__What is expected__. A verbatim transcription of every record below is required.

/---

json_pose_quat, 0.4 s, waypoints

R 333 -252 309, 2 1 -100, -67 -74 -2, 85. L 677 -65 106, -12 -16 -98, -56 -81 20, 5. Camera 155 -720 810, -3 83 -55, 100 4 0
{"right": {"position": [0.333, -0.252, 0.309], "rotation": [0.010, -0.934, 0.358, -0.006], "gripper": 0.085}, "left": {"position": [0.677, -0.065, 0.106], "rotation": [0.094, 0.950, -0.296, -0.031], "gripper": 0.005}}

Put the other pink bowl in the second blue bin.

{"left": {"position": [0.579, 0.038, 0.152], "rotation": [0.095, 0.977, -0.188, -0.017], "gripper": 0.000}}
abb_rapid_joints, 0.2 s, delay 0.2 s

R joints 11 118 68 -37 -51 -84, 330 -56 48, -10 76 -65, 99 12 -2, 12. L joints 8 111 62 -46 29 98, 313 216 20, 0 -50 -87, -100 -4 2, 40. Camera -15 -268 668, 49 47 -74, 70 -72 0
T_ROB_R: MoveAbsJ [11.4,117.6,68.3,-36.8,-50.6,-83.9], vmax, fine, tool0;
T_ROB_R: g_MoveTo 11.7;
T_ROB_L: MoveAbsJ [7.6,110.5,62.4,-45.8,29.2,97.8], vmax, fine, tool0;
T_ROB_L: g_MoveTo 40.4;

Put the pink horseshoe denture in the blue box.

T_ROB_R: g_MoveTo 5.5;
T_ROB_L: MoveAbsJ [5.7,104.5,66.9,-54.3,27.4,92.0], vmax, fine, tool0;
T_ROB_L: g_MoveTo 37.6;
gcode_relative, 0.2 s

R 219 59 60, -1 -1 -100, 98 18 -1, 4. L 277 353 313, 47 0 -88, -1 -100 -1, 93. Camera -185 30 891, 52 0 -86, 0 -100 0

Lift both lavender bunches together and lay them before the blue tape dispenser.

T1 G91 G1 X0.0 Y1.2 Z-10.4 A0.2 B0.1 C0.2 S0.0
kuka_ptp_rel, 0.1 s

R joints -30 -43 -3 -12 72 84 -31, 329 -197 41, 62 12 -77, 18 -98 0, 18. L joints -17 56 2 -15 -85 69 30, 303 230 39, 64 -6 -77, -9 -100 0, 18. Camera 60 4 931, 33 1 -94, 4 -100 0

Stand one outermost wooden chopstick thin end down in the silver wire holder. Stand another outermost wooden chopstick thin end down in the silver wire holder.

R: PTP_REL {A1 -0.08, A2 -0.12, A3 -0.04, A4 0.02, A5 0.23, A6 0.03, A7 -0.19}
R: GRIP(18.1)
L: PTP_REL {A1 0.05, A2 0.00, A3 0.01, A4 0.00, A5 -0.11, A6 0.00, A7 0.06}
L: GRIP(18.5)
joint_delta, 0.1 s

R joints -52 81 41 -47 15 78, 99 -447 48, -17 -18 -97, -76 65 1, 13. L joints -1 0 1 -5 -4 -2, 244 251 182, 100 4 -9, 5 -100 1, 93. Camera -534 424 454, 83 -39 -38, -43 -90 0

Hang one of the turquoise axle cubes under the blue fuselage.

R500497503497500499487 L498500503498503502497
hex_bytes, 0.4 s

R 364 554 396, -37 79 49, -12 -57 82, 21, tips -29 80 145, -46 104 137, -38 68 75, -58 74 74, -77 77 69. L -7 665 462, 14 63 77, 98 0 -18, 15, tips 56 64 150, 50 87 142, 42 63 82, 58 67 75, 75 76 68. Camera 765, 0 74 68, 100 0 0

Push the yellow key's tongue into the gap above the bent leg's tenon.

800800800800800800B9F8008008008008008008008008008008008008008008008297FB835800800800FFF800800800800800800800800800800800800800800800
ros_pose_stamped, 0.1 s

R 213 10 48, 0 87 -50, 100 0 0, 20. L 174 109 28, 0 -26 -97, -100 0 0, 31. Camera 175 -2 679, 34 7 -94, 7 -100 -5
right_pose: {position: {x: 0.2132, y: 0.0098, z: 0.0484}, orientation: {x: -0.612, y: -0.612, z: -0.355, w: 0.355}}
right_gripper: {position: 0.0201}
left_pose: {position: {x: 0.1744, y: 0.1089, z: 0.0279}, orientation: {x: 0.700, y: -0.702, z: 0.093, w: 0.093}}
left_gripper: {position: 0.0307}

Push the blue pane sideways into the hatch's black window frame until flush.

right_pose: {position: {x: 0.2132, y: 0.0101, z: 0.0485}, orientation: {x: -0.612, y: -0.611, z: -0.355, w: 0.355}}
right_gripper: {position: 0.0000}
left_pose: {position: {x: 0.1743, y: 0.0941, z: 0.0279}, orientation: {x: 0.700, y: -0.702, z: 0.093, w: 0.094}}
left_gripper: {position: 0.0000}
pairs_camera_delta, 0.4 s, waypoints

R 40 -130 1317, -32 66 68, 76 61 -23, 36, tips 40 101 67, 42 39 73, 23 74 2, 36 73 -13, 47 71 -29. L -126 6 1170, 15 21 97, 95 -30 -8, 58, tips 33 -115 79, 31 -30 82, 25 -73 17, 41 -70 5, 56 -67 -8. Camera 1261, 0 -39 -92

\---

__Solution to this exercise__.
json_pose_quat, 0.4 s, waypoints

R 333 -252 309, 2 1 -100, -67 -74 -2, 85. L 677 -65 106, -12 -16 -98, -56 -81 20, 5. Camera 155 -720 810, -3 83 -55, 100 4 0
{"right": {"position": [0.333, -0.252, 0.309], "rotation": [0.010, -0.934, 0.358, -0.006], "gripper": 0.085}, "left": {"position": [0.677, -0.065, 0.106], "rotation": [0.094, 0.950, -0.296, -0.031], "gripper": 0.005}}

Put the other pink bowl in the second blue bin.

{"left": {"position": [0.579, 0.038, 0.152], "rotation": [0.095, 0.977, -0.188, -0.017], "gripper": 0.000}}
abb_rapid_joints, 0.2 s, delay 0.2 s

R joints 11 118 68 -37 -51 -84, 330 -56 48, -10 76 -65, 99 12 -2, 12. L joints 8 111 62 -46 29 98, 313 216 20, 0 -50 -87, -100 -4 2, 40. Camera -15 -268 668, 49 47 -74, 70 -72 0
T_ROB_R: MoveAbsJ [11.4,117.6,68.3,-36.8,-50.6,-83.9], vmax, fine, tool0;
T_ROB_R: g_MoveTo 11.7;
T_ROB_L: MoveAbsJ [7.6,110.5,62.4,-45.8,29.2,97.8], vmax, fine, tool0;
T_ROB_L: g_MoveTo 40.4;

Put the pink horseshoe denture in the blue box.

T_ROB_R: g_MoveTo 5.5;
T_ROB_L: MoveAbsJ [5.7,104.5,66.9,-54.3,27.4,92.0], vmax, fine, tool0;
T_ROB_L: g_MoveTo 37.6;
gcode_relative, 0.2 s

R 219 59 60, -1 -1 -100, 98 18 -1, 4. L 277 353 313, 47 0 -88, -1 -100 -1, 93. Camera -185 30 891, 52 0 -86, 0 -100 0

Lift both lavender bunches together and lay them before the blue tape dispenser.

T1 G91 G1 X0.0 Y1.2 Z-10.4 A0.2 B0.1 C0.2 S0.0
kuka_ptp_rel, 0.1 s

R joints -30 -43 -3 -12 72 84 -31, 329 -197 41, 62 12 -77, 18 -98 0, 18. L joints -17 56 2 -15 -85 69 30, 303 230 39, 64 -6 -77, -9 -100 0, 18. Camera 60 4 931, 33 1 -94, 4 -100 0

Stand one outermost wooden chopstick thin end down in the silver wire holder. Stand another outermost wooden chopstick thin end down in the silver wire holder.

R: PTP_REL {A1 -0.08, A2 -0.12, A3 -0.04, A4 0.02, A5 0.23, A6 0.03, A7 -0.19}
R: GRIP(18.1)
L: PTP_REL {A1 0.05, A2 0.00, A3 0.01, A4 0.00, A5 -0.11, A6 0.00, A7 0.06}
L: GRIP(18.5)
joint_delta, 0.1 s

R joints -52 81 41 -47 15 78, 99 -447 48, -17 -18 -97, -76 65 1, 13. L joints -1 0 1 -5 -4 -2, 244 251 182, 100 4 -9, 5 -100 1, 93. Camera -534 424 454, 83 -39 -38, -43 -90 0

Hang one of the turquoise axle cubes under the blue fuselage.

R500497503497500499487 L498500503498503502497
hex_bytes, 0.4 s

R 364 554 396, -37 79 49, -12 -57 82, 21, tips -29 80 145, -46 104 137, -38 68 75, -58 74 74, -77 77 69. L -7 665 462, 14 63 77, 98 0 -18, 15, tips 56 64 150, 50 87 142, 42 63 82, 58 67 75, 75 76 68. Camera 765, 0 74 68, 100 0 0

Push the yellow key's tongue into the gap above the bent leg's tenon.

800800800800800800B9F8008008008008008008008008008008008008008008008297FB835800800800FFF800800800800800800800800800800800800800800800
ros_pose_stamped, 0.1 s

R 213 10 48, 0 87 -50, 100 0 0, 20. L 174 109 28, 0 -26 -97, -100 0 0, 31. Camera 175 -2 679, 34 7 -94, 7 -100 -5
right_pose: {position: {x: 0.2132, y: 0.0098, z: 0.0484}, orientation: {x: -0.612, y: -0.612, z: -0.355, w: 0.355}}
right_gripper: {position: 0.0201}
left_pose: {position: {x: 0.1744, y: 0.1089, z: 0.0279}, orientation: {x: 0.700, y: -0.702, z: 0.093, w: 0.093}}
left_gripper: {position: 0.0307}

Push the blue pane sideways into the hatch's black window frame until flush.

right_pose: {position: {x: 0.2132, y: 0.0101, z: 0.0485}, orientation: {x: -0.612, y: -0.611, z: -0.355, w: 0.355}}
right_gripper: {position: 0.0000}
left_pose: {position: {x: 0.1743, y: 0.0941, z: 0.0279}, orientation: {x: 0.700, y: -0.702, z: 0.093, w: 0.094}}
left_gripper: {position: 0.0000}
pairs_camera_delta, 0.4 s, waypoints

R 40 -130 1317, -32 66 68, 76 61 -23, 36, tips 40 101 67, 42 39 73, 23 74 2, 36 73 -13, 47 71 -29. L -126 6 1170, 15 21 97, 95 -30 -8, 58, tips 33 -115 79, 31 -30 82, 25 -73 17, 41 -70 5, 56 -67 -8. Camera 1261, 0 -39 -92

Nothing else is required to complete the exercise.